Other words you can use to describe similar situations are outgoing and friendly

 

  1. Charismatic (adj)

Meaning – A charismatic person is one who has charisma – charisma is charm, a certain magnetism, which attracts people

Example – Martin Luther King Jr was a charismatic leader

Root  – It comes from the Greek word charis which just means gift or favour. Kind of like a divine gift or a gift from God.

Example – John was really charismatic, he was able to influence people’s feelings

Example – the traveling salesman was very charismatic, he could always persuade people to purchase his goods

Other words you can use to describe similar situations are ‘charming or magnetic

 

  1. Peevish (adj)

Meaning – someone who gets easily annoyed, is always complaining or whining

Example – John had slept little and that always made him peevish. 

The Patients started getting peevish in the overcrowded waiting room at the doctor’s clinic

The whole team was peevish after losing the game

Use – People are getting peevish being stuck at home for so many days.

Other words you can use instead of peevish are cranky and irritable

  1. Amiable

Meaning – A friendly, pleasant person could be described as amiable. Airline flight attendants tend to be amiable. An amiable person is good-natured and easy to get along with.  

Example – Joy is an amiable person, he is always pleasant and helpful 

Root  –  Latin word amicus means friend

Example – She had an amiable personality, always ready with a kind word and a smile

Use – So if you have a friend who is always warm, friendly and good natured, you can surely call them amiable

Other words you can use to describe good natured, friendly

 

  1. Unflappable (adj)

Meaning – Being calm even in a crisis. Someone who won’t get worried, nervous or even angry in a difficult situation

Example – Even in these days of lock down when everyone is feeling the pressure on revenues, Joe remains unflappable 

Root – the word flap means the rapid movement of a bird’s wings and also means to be agitated or panicky. Like a bird caught in a cage, will keep flapping her wings. Unflappable is used for someone who does not flap easily i.e. does not get excited easily.

Example – With four runs to score of the last ball and the crowd standing on their feet, the batsman displayed an unflappable calm and took his team to victory.

Use – if your friend can remain calm in pressure situations you can say to them – your unflappable demeanour gives me confidence

Other words you can use instead of unflappable are ‘as cool as a cucumber’ or sang froid (san fwa)

 

  1. Persistent

Meaning – Persistent people never give up. Even when the odds are stacked against them, they work tirelessly until the goal is achieved.

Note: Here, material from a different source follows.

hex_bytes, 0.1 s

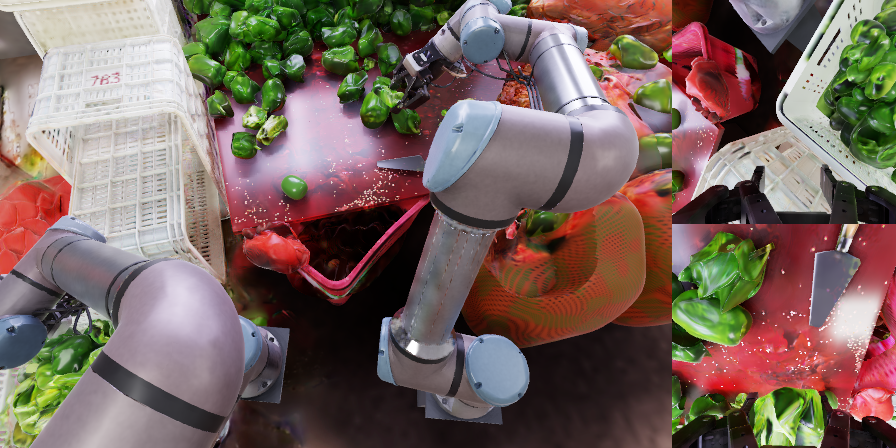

Persistence is the ability to stick with something. 

Example – If you practice the violin for over a year in order to play “Twinkle, Twinkle, Little Star” perfectly, that’s persistence!

Root  – Latin verb persistere which means “to continue with strength.”

Example – The persistent salesman refused to give up

Use – If you find someone who keeps going at something without giving up you can say – She can be very persistent when she wants something.